I have a new Lyman GPR (the factory finished, not the kit). I'm a newbie.

IMG_2175.JPG


The stain and oil on the stock looks fine, and the manual says "the stock has been stained with oil leaving a dull finish. As with all oil finished stocks, rubbing in additional thin coats of oil (Linseed or Tru-Oil) will further enhance the finish and protect the stock."

I know there are plenty of threads and videos out there showing how to finish a stock, so I'm not necessarily asking for a tutorial. I'm just new to this, and not sure what step I should begin with since the stock is already stained and finished.

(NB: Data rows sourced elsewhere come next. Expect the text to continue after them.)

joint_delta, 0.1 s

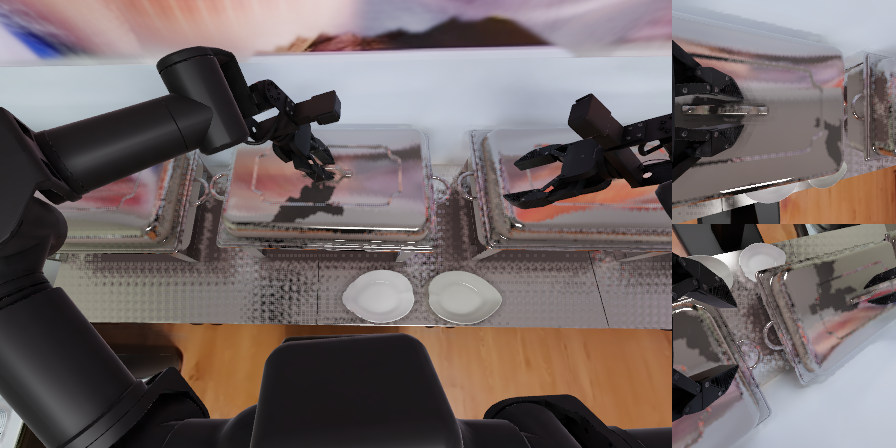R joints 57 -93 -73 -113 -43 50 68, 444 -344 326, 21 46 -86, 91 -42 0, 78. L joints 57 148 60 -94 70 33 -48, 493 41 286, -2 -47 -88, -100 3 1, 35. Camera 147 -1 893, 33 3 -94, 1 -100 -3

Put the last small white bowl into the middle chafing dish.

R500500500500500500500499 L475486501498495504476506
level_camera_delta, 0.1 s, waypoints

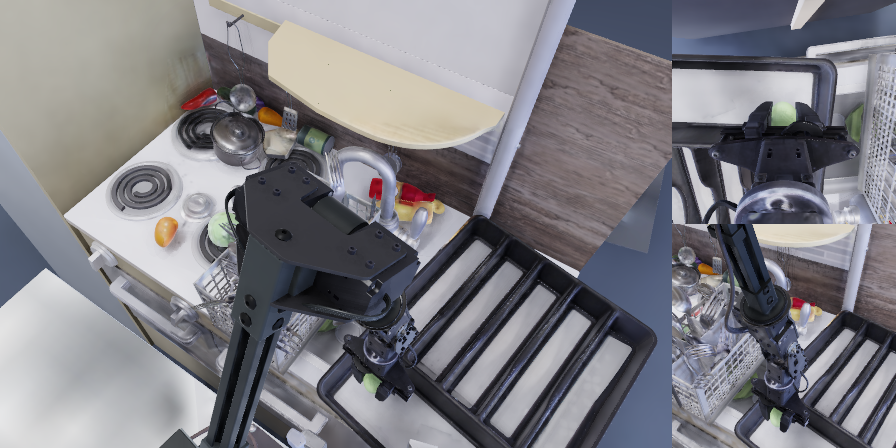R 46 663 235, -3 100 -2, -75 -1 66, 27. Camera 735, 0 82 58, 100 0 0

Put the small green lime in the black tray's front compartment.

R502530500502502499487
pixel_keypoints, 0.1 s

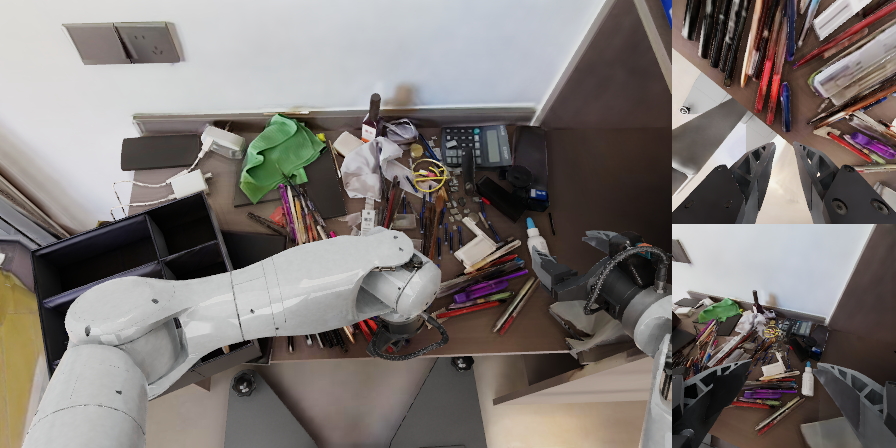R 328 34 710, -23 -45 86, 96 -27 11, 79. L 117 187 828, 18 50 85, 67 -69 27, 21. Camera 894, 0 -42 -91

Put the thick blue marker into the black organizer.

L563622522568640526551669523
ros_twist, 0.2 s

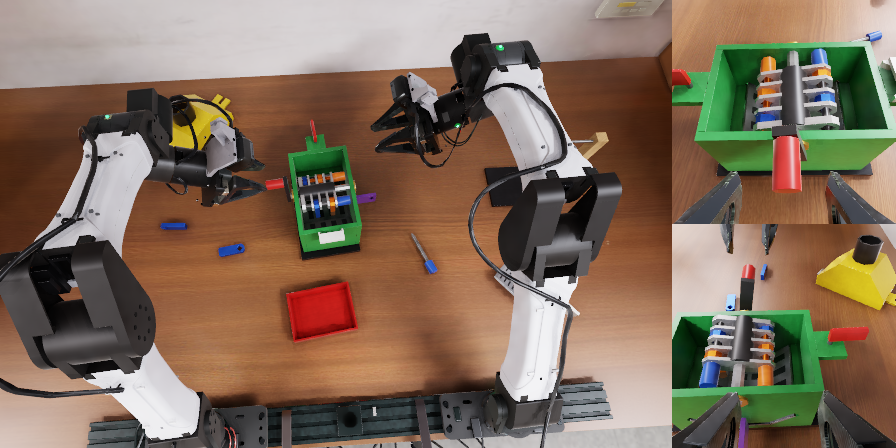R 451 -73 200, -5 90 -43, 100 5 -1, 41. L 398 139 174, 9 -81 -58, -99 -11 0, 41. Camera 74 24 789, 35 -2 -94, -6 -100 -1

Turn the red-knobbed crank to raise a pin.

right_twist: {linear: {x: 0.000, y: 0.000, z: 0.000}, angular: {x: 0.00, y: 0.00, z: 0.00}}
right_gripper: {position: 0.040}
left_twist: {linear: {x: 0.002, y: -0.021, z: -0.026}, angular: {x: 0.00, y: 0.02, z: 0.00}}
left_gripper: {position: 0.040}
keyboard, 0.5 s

I have some Tru-Oil, and the instructions have 5 steps:
1) Remove old finish
2) Sand with the grain to remove scratches
3) Apply oil with fingers or a cloth and allow to dry for 2 hours
4) Buff lightly with 00 steel wool
5) Repeat steps 3 and 4 as desired

Since the stock is factory finished, should I begin on step 3? Or do I need to sand first?

Apologies if this has already been answered in a previous thread. I did a search and found several different opinions (which is probably what I'll get in response to this, too!)
 
On an already finished stock that’s in oil you may want to add just light repeated coats.
I keep several bot talks of the ‘original oil finish’ from track of the Wolf. I find it the same or near same as the old Wakegon bay tru-coat.
A few drops on your finger rubbed in and then buffed.
I don’t like to handle the tru-coat as it gets so sticky on a bare hand.
You can add as needed, once a day for a week then once a week, but on finished I oil about one extra every couple of months and when done cleaning after shooting.
 
Thanks for the advice, everyone. And thanks, Phil, for the reminder to remove the metal parts! I probably would have found myself with oil on my hands halfway down the stock when I remembered that.
 
The stain on my GPR seemed dark and muddy to me when I first got it, so I took it down a bit with some alcohol then finished it with a mix of tung oil and Tru-Oil. I'm planning on "improving" the stock contour this winter, and will refinish with a mix of tung oil and mineral spirits.
 
I use Tru Oil on bows and gunstocks, I put a few drops on a piece of tee shirt about the size of a large gun cleaning patch and wipe down the stock with a light coat. In warm weather you can recoat in a couple of hours, less if you put your stock out in the sun to dry. If the stock doesn't feel tacky you are good to go with another coat. I do use a walnut sealer first before I put Tru oil on a walnut stock, same process but sanding back to bare wood between coats.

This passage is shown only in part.